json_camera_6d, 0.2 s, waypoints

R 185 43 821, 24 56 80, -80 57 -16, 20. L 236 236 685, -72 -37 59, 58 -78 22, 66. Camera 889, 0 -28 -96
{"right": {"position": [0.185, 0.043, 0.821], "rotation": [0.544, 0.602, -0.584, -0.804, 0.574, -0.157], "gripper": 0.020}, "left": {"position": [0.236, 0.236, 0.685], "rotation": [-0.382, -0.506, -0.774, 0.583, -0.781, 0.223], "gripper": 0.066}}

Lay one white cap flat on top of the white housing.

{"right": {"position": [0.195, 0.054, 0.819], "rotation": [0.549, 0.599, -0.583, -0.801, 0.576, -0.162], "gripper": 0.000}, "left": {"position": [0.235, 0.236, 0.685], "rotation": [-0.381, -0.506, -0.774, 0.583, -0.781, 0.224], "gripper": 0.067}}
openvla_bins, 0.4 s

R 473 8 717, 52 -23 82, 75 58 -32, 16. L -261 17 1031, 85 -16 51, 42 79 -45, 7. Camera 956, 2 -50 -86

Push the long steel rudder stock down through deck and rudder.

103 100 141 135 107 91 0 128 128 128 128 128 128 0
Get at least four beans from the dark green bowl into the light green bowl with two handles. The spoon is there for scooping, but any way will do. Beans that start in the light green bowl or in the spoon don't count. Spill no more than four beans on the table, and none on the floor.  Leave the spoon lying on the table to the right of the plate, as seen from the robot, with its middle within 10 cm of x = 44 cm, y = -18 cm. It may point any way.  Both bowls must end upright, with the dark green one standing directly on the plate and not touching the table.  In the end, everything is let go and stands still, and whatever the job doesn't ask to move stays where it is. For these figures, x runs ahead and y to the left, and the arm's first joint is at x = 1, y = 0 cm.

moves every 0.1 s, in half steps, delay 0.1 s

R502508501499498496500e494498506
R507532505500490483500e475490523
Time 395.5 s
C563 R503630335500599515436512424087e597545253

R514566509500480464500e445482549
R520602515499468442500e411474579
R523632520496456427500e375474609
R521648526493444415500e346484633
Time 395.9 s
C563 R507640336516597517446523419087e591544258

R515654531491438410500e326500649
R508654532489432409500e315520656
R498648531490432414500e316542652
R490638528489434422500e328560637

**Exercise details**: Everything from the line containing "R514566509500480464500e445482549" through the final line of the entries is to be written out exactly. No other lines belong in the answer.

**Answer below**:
R514566509500480464500e445482549
R520602515499468442500e411474579
R523632520496456427500e375474609
R521648526493444415500e346484633
Time 395.9 s
C563 R507640336516597517446523419087e591544258

R515654531491438410500e326500649
R508654532489432409500e315520656
R498648531490432414500e316542652
R490638528489434422500e328560637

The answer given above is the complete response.